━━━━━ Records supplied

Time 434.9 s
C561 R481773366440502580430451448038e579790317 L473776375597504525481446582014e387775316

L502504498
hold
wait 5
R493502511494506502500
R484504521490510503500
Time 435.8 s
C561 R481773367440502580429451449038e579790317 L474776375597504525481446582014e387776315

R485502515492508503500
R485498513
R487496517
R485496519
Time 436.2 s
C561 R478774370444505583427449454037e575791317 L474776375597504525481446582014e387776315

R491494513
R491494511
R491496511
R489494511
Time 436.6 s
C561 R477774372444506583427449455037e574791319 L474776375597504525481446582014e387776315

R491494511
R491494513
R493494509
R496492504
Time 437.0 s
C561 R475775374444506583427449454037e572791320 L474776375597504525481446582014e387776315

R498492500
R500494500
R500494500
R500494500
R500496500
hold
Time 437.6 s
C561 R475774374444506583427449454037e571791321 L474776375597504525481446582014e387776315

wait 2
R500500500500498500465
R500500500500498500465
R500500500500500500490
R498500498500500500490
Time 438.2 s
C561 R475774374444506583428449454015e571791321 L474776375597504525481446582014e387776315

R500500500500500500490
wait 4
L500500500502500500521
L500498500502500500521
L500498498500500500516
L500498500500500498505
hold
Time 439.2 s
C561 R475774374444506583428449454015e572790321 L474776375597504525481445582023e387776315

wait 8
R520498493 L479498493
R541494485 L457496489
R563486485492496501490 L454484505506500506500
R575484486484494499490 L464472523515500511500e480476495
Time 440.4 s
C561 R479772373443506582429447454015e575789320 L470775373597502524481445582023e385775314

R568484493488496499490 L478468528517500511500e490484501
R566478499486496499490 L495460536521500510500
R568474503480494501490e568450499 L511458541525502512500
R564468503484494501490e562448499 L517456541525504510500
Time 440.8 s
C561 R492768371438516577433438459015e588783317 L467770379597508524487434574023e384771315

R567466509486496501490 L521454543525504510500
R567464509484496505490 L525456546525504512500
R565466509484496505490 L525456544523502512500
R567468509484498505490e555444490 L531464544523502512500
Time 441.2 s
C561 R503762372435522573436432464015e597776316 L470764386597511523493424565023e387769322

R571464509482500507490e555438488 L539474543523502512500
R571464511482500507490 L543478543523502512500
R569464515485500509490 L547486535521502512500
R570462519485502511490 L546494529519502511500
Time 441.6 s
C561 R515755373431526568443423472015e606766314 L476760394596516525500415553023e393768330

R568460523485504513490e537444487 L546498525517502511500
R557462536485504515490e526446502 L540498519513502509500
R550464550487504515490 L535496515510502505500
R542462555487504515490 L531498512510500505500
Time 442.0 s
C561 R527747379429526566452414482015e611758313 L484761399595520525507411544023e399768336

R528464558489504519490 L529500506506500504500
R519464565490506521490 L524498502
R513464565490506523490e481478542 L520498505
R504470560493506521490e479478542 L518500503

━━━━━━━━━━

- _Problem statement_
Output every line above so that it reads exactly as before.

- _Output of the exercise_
Time 434.9 s
C561 R481773366440502580430451448038e579790317 L473776375597504525481446582014e387775316

L502504498
hold
wait 5
R493502511494506502500
R484504521490510503500
Time 435.8 s
C561 R481773367440502580429451449038e579790317 L474776375597504525481446582014e387776315

R485502515492508503500
R485498513
R487496517
R485496519
Time 436.2 s
C561 R478774370444505583427449454037e575791317 L474776375597504525481446582014e387776315

R491494513
R491494511
R491496511
R489494511
Time 436.6 s
C561 R477774372444506583427449455037e574791319 L474776375597504525481446582014e387776315

R491494511
R491494513
R493494509
R496492504
Time 437.0 s
C561 R475775374444506583427449454037e572791320 L474776375597504525481446582014e387776315

R498492500
R500494500
R500494500
R500494500
R500496500
hold
Time 437.6 s
C561 R475774374444506583427449454037e571791321 L474776375597504525481446582014e387776315

wait 2
R500500500500498500465
R500500500500498500465
R500500500500500500490
R498500498500500500490
Time 438.2 s
C561 R475774374444506583428449454015e571791321 L474776375597504525481446582014e387776315

R500500500500500500490
wait 4
L500500500502500500521
L500498500502500500521
L500498498500500500516
L500498500500500498505
hold
Time 439.2 s
C561 R475774374444506583428449454015e572790321 L474776375597504525481445582023e387776315

wait 8
R520498493 L479498493
R541494485 L457496489
R563486485492496501490 L454484505506500506500
R575484486484494499490 L464472523515500511500e480476495
Time 440.4 s
C561 R479772373443506582429447454015e575789320 L470775373597502524481445582023e385775314

R568484493488496499490 L478468528517500511500e490484501
R566478499486496499490 L495460536521500510500
R568474503480494501490e568450499 L511458541525502512500
R564468503484494501490e562448499 L517456541525504510500
Time 440.8 s
C561 R492768371438516577433438459015e588783317 L467770379597508524487434574023e384771315

R567466509486496501490 L521454543525504510500
R567464509484496505490 L525456546525504512500
R565466509484496505490 L525456544523502512500
R567468509484498505490e555444490 L531464544523502512500
Time 441.2 s
C561 R503762372435522573436432464015e597776316 L470764386597511523493424565023e387769322

R571464509482500507490e555438488 L539474543523502512500
R571464511482500507490 L543478543523502512500
R569464515485500509490 L547486535521502512500
R570462519485502511490 L546494529519502511500
Time 441.6 s
C561 R515755373431526568443423472015e606766314 L476760394596516525500415553023e393768330

R568460523485504513490e537444487 L546498525517502511500
R557462536485504515490e526446502 L540498519513502509500
R550464550487504515490 L535496515510502505500
R542462555487504515490 L531498512510500505500
Time 442.0 s
C561 R527747379429526566452414482015e611758313 L484761399595520525507411544023e399768336

R528464558489504519490 L529500506506500504500
R519464565490506521490 L524498502
R513464565490506523490e481478542 L520498505
R504470560493506521490e479478542 L518500503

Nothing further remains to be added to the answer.